Este volumen de las memorias de Hans Küng es el segundo de una proyectada trilogía y cubre el período que va de 1968 a 1980. Ya en su novena década de vida, el autor sigue proponiéndose añadir el tercero. Estamos ante la historia de un teólogo increíblemente vitalista y admirado, que ha difundido y analizado el mensaje cristiano a través de un programa increíblemente denso de publicaciones y conferencias impartidas en salas atestadas por todos los rincones del mundo. Raramente hay tiempo, ya sea en la vida del autor o en este libro, para la relajación o las visitas turísticas a lugares de interés en el curso de sus giras mundiales: tan solo un vistazo rápido a la Gran Muralla en China o unas breves e idílicas vacaciones (aunque se llevó su portátil) en una isla cercana a Nueva Zelanda. Aun sus esparcimientos habituales de nadar, esquiar y, si es posible, bucear, son tensos y, significativamente, solitarios. La verdadera emoción que se desprende del relato del autor, lo que lo hace apasionante, radica en la lucha épica de un inflexible teólogo cristiano contra la fuerza, el poder y la majestuosidad de la misma Iglesia católica romana a la que ha dedicado todas sus energías. Aquí aparece presentada como la historia de una lealtad valerosa e inquebrantable a los principios cristianos de una Iglesia que no respeta sus propios principios de justicia.
La lucha se divide en tres etapas. En primer lugar, está la lucha para reformar diversas prácticas católicas romanas. Las principales son la disciplina del celibato sacerdotal, la prohibición de los métodos anticonceptivos artificiales, el papel de las mujeres en el ministerio y el sistema centralizado de nombramiento de obispos y otras dignidades eclesiásticas. Küng piensa que se trata de decisiones injustificadas sin aval en los documentos normativos del cristianismo. En su opinión, por debajo de todos ellos se encuentra el afán de dominio y de control absoluto característicos de una camarilla intimidatoria de altos cargos sedientos de poder en el Vaticano. Esta conducta muestra la victoria de esta camarilla de funcionarios sobre la directriz básica del Concilio Vaticano II de abrir las ventanas de la Iglesia para dejar entrar aire fresco. Fue presagiada incluso por la nota praevia agregada por Pablo VI a la Constitución sobre la Iglesia, concebida para frustrar la descentralización de poder inherente a toda la estructura de la Constitución.

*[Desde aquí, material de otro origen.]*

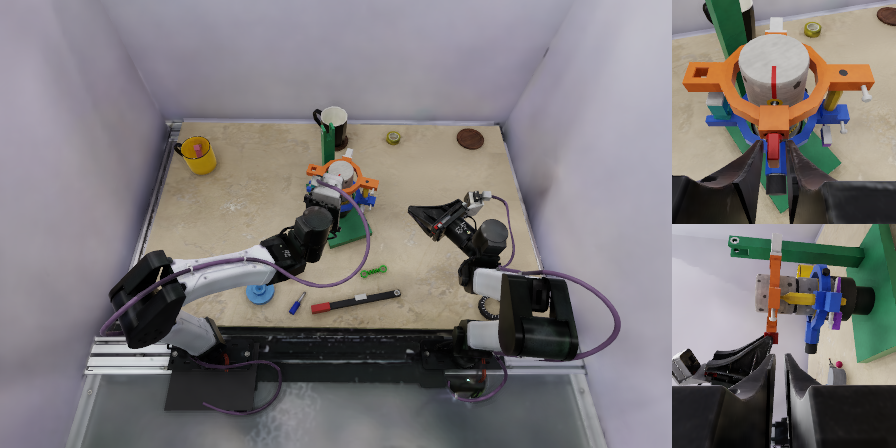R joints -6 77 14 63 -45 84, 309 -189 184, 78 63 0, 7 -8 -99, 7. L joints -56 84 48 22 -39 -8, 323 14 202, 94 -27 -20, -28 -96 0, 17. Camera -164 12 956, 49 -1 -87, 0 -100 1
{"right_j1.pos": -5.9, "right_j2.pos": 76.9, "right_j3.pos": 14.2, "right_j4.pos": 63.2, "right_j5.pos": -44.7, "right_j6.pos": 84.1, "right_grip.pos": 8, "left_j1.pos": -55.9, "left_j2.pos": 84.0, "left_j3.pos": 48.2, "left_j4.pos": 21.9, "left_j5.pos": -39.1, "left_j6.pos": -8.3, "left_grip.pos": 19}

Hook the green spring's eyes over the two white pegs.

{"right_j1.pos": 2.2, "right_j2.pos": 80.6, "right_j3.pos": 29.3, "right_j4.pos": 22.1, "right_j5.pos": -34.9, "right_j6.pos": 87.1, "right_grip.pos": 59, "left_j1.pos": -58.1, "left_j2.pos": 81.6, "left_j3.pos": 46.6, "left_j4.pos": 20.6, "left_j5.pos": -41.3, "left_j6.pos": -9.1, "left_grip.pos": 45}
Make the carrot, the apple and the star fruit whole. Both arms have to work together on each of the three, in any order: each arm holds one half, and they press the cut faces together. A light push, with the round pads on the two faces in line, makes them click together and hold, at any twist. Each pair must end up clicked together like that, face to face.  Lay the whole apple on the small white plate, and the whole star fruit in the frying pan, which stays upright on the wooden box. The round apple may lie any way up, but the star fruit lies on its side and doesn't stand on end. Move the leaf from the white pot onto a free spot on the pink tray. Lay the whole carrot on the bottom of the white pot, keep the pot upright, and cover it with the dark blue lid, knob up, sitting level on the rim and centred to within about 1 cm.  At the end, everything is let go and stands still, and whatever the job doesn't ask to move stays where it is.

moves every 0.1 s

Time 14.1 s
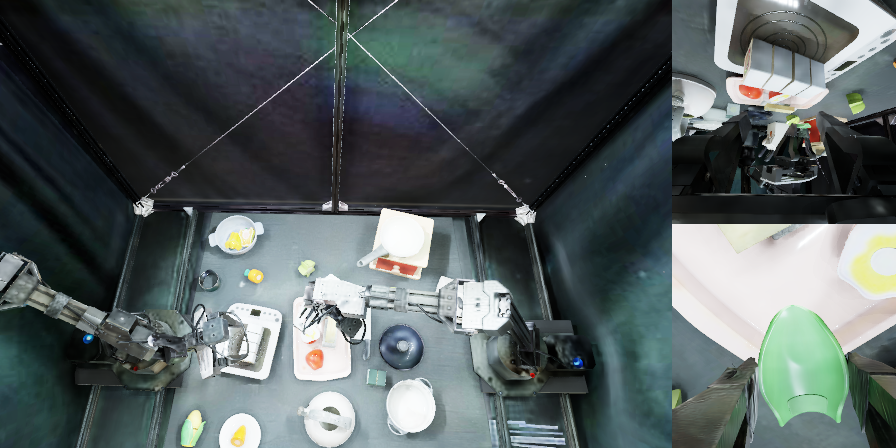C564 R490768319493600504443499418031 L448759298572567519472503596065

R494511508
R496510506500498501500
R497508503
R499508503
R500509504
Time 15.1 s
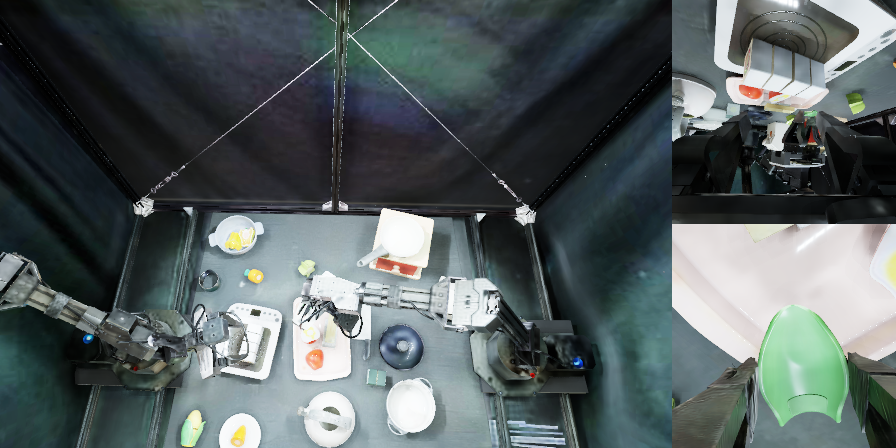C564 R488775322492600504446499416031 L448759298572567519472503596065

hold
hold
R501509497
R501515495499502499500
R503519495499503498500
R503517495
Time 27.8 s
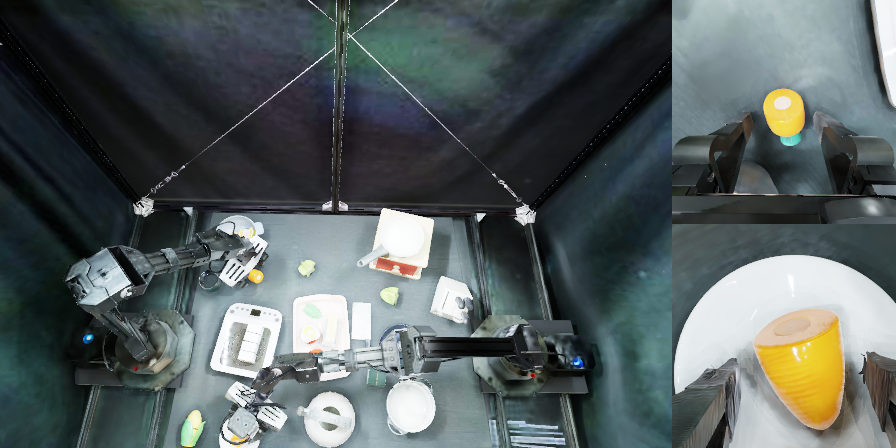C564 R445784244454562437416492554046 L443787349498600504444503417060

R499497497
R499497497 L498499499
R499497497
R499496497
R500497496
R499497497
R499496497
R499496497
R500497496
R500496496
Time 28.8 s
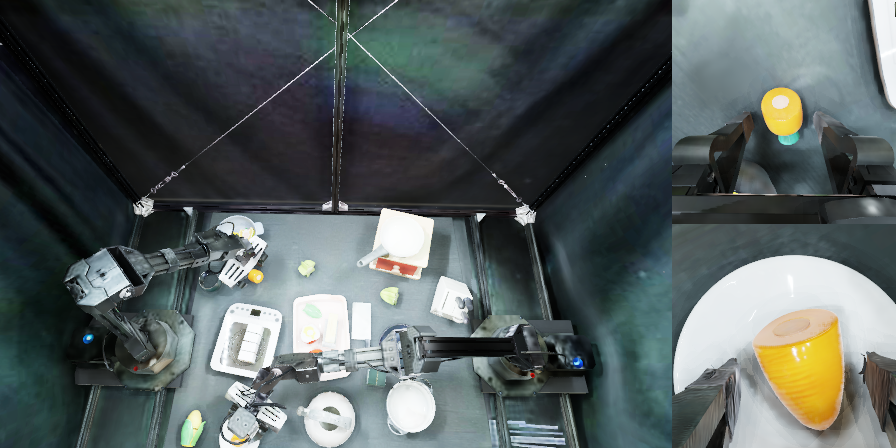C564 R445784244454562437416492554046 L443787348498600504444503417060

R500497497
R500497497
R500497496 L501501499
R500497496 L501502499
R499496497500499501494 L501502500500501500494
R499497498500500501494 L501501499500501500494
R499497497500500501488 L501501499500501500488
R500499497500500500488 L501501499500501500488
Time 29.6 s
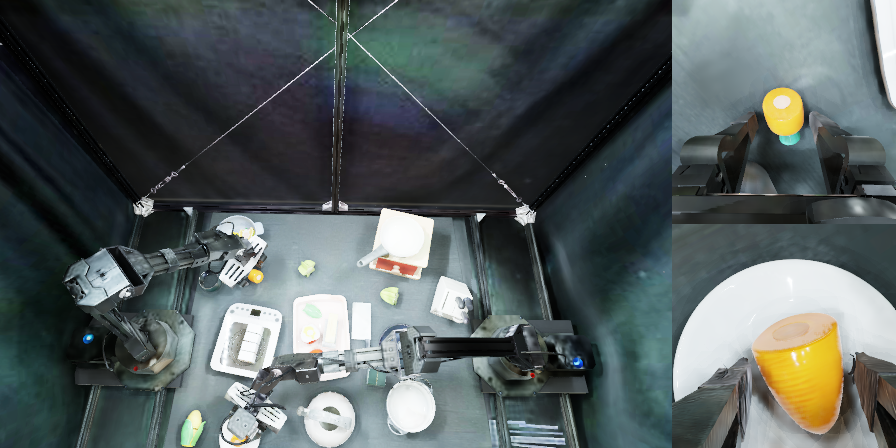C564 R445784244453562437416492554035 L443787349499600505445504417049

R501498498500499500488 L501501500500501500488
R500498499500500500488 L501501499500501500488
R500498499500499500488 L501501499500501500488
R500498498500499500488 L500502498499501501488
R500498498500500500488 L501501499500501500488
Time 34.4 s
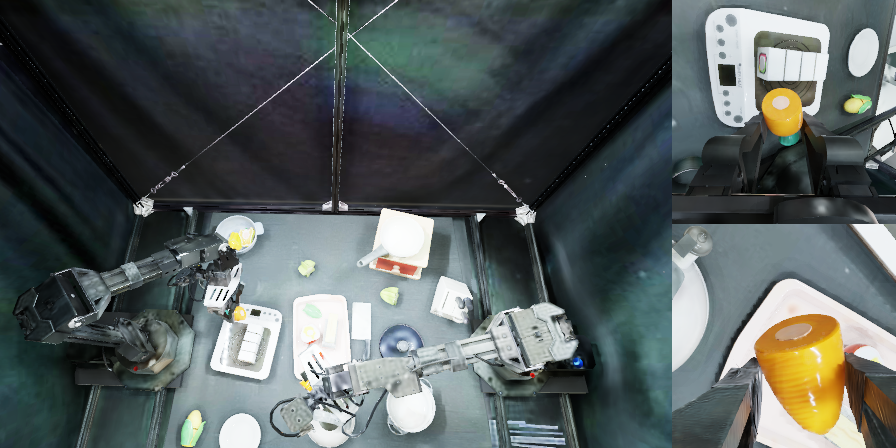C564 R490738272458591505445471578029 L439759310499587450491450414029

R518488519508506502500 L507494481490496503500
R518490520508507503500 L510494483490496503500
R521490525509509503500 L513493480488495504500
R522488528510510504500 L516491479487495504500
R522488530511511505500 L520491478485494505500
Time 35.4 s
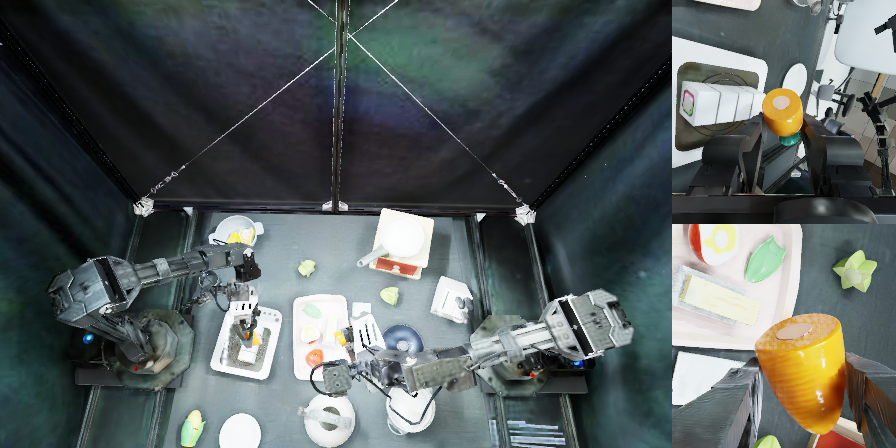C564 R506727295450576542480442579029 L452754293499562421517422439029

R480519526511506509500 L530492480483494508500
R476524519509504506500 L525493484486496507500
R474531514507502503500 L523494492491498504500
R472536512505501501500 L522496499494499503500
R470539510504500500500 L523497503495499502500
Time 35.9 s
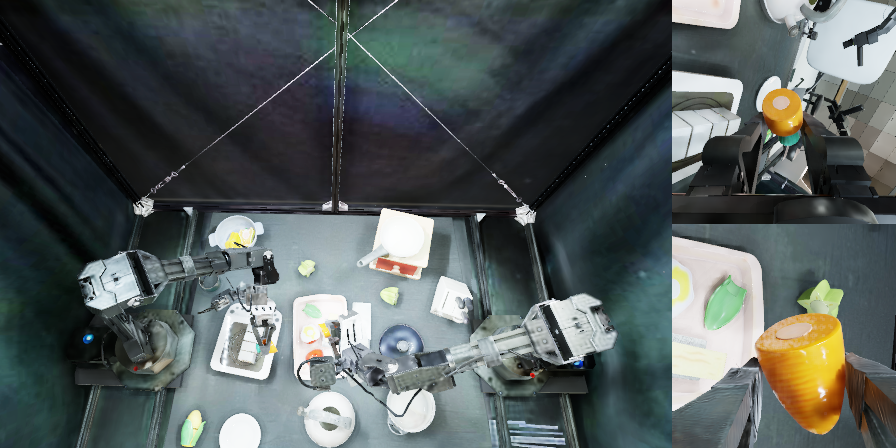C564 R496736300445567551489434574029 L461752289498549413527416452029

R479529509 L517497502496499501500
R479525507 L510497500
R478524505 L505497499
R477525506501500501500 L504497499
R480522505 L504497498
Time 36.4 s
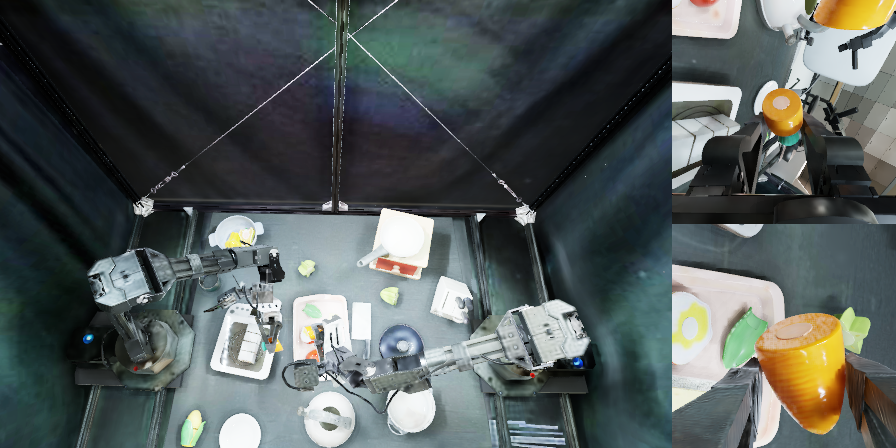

En la segunda etapa la atención se concentra en la doctrina de la infalibilidad papal, puesta en entredicho por el libro ¿Infalible?, publicado provocadoramente en el centenario de la definición de la infalibilidad papal, esto es, el 18 de julio de 1970. Las investigaciones de Küng lo han convencido de que la verdadera doctrina de la orientación de la Iglesia es la indefectibilidad y no la infalibilidad proposicional. La Iglesia puede cometer y ha cometido infinidad de errores. ¡El propio Pedro constituye el principal ejemplo! La idea de la infalibilidad papal fue propuesta por primera vez, mantiene Küng, a finales del siglo XIII; luego fue rechazada por el papa de entonces, Juan XXII, sobre la base de que no habría podido anular las decisiones de sus predecesores. La definición de infalibilidad papal se abordó precipitadamente por la amenaza inminente de la guerra franco-prusiana en los últimos días críticos del Vaticano I, y fue rechazada en aquel momento por teólogos tan destacados como Döllinger. Para avivar aún más el debate, Küng sugiere irresponsablemente que se ha invocado en temas como el celibato sacerdotal y la ordenación de mujeres sacerdotes. Ni las Memorias ni esta recensión son lugares para una discusión seria de los temas implicados, pero un punto de partida útil para avanzar podría haber sido la propuesta del cardenal Kasper, citada por Küng en términos aprobatorios: que la infalibilidad debería entenderse dinámica y no estáticamente.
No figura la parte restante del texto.